第六輯書人書事 10.2004年9月黃港洲和他的軍旅散文
在寧波作家中,黃港洲是比較特別的一位。論經曆,他先是從軍,再是從政,而且將什麼都做得很執著,很到位,所以幾乎是“年年有進步”。論創作,他是先寫詩歌,後寫散文,至今已出版過《張愛萍與海軍》《海上漂著一片綠葉》《感悟名人》《蕩海集》等多部文集,同時還與人合作完成了一部長篇電視連續劇《中國大艦隊》,可稱得上是碩果累累。

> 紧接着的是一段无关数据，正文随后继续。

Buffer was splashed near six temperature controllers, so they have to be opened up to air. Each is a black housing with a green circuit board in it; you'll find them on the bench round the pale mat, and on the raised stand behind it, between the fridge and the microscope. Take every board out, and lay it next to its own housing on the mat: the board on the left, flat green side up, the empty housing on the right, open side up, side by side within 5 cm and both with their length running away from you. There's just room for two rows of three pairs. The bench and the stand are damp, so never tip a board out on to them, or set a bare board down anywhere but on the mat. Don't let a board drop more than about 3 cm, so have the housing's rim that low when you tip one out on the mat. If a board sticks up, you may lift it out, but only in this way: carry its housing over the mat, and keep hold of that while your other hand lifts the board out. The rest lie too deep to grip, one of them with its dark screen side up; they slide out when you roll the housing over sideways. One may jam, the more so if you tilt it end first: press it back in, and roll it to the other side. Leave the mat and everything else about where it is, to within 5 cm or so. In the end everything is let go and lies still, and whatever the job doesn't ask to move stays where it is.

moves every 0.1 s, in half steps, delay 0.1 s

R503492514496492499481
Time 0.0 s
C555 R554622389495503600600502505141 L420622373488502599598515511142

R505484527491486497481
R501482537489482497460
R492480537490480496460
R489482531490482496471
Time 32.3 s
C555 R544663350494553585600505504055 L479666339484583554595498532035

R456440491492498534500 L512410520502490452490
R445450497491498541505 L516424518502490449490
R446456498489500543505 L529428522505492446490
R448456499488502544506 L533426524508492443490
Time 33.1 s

讀他新近出版的這部《蕩海集》,我意識到港洲的成功,首先在於他對生活的那麼一種激情。有一段時間,我也曾非常欣賞職業散文家的作品——比如那一類從故紙堆中深挖出來的文化散文。但這類作品讀得多了就會發現那裏麵往往存在著一種不斷重複的套路,缺乏生趣。讀港洲的散文則不同。他是生機勃勃的,充滿活力的。海軍是他的出發地,也是他的老家——那可是個英雄輩出之地,港洲浸潤其間,深受感染,因而就不斷有動人的作品出現,這是可以理解的。但軍旅散文也並非不會陷入圖解英雄的流行套路,隻是港洲有一種軍旅作家的自覺,這種自覺讓他成功地跳離了窠臼,從而以飽滿的熱情和獨特的視角去觀察生活、選擇題材,通過生活中一則則生動的真實事例,抒寫出了作為軍人以及他們的家屬的一種既有別於普通百姓的、又極為具體可感的種種“人情大道理”。關於這一點,隻需讀一讀《紫楝花》《黑飄帶》《小島杜鵑紅》《天上有個海》《神秘的碧波深處》《勘測者之歌》等文章,就能感覺得到。它們的文字不長,但篇篇都寫得激情滿懷,令人過目難忘。港洲為文的另一特色是節製。作為隨軍記者,經常接觸部隊首長或者高層人物,興之所至,寫寫他們既是工作需要,也在情理之中,問題隻在於怎麼寫。讀收錄在本書中的《風浪越大越精神》《藍色記憶》《悼張愛萍將軍》諸篇,就能讓我們讀出他的這一種分寸感:冷靜客觀的敘述,詳略得當的剪裁,以及透過樸樸實實的文字所傳達出的那一種深深的敬意。他筆下的景致是具象可觸的,他深情地調動情感的熱量,使文字在他的筆下無比生動,從而讓你與他的呼吸和脈搏一起翕動。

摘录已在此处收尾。